What your professor said sounds incorrect. But ...

> I am starting to think the conditional format overrides any formats set  by
> macros.

... is also incorrect.

A cell can be thought of as having two distinct attributes: its value and
its format specification. The value decides what is displayed, and the
format specification decides what it looks like. The format specification
always includes "normal" formatting and sometimes includes conditional
formatting. (This is very simplistic - there are lots of attributes
really - but this is the principle.)

To display a cell, you give it a format specification and a value, and
_Excel_ displays it. Your macro or your typing doesn't display the cell,
Excel does - based on the current value and format specification.

BUT. A macro can put a value into a cell, and it can put a format
specification into a cell. These overwrite whatever was there before. And
Excel will display the cell again, according to its new attributes.

So ... there is no concept of overrides or precedence. A cell is displayed
according to its current attributes only. Conditional formatting on a cell
will be active until the conditional formatting specification itself is
removed or replaced (either by a macro or by you).

 
Answer #6    Answered By: Jimmie Ramirez     Answered On: Dec 23

I think here that you need to consider the definition of "last edited".
A macro does not run  continually. If it did, a user would never be able
to interrupt long  enough to enter anything into a cell!
Macros are an "on-demand" kind of thing. Even the "Event" macros
are on-demand, it's just you've pre-defined or automated the "demand".

Conditional formatting, however acts ALMOST like a "Change" event.
(almost, but not quite, and the analogy fall apart very quickly, but still...)
So, if you have a macro that changes the color of a cell, the conditional
formatting says: "Look, the cell changed, what should I do?" and changes
it back as defined by the conditional format. Basically, the conditional format
acts as if it is applied almost continuously. screen refreshes, cell changes,
etc.

so.. if your definition of "last edited" means the last action that takes
place.. well yeah!
If your definition of "overrides" means something like "takes precedence"..
whell
that's probably true too... just for different reasons.

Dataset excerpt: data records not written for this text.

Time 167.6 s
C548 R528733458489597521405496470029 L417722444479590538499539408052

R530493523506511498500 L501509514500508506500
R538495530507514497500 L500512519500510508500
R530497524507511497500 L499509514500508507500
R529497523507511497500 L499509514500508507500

Kind-of like having two macros. One changes the cell to red, the other to blue.
the one changing it to red is called by just about every other macro, including
screen refreshes and selectionchange events. When you run the macro changing
the cell to blue, it stays blue until ANYTHING happens, then it changes back to
red.
So, in this case, the one changing it to red "overrides" any other change... and
it is the last (or most recent) action.

Another simple fact is that the "format set  my macros" is still taking place.
If you removed the conditional formatting, the cell will display  as the cell
format dictates.
Kindof like cutting a hole in the wall and haning a picture over it.
No matter how big the hole is, or what you put in the hole, all you see is the
picture.
Once you remove the picture, then you can see what's been going on with the
wall...

Hope this rambling narrative actually make sense...
Comes from caffeine difficiency... soon to be rememdied.